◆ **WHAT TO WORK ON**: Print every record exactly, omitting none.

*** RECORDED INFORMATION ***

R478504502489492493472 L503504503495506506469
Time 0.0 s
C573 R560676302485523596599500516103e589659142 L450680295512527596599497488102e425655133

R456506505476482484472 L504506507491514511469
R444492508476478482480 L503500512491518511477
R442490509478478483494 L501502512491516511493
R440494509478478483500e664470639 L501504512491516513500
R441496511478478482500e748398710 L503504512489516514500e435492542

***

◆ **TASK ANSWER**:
R478504502489492493472 L503504503495506506469
Time 0.0 s
C573 R560676302485523596599500516103e589659142 L450680295512527596599497488102e425655133

R456506505476482484472 L504506507491514511469
R444492508476478482480 L503500512491518511477
R442490509478478483494 L501502512491516511493
R440494509478478483500e664470639 L501504512491516513500
R441496511478478482500e748398710 L503504512489516514500e435492542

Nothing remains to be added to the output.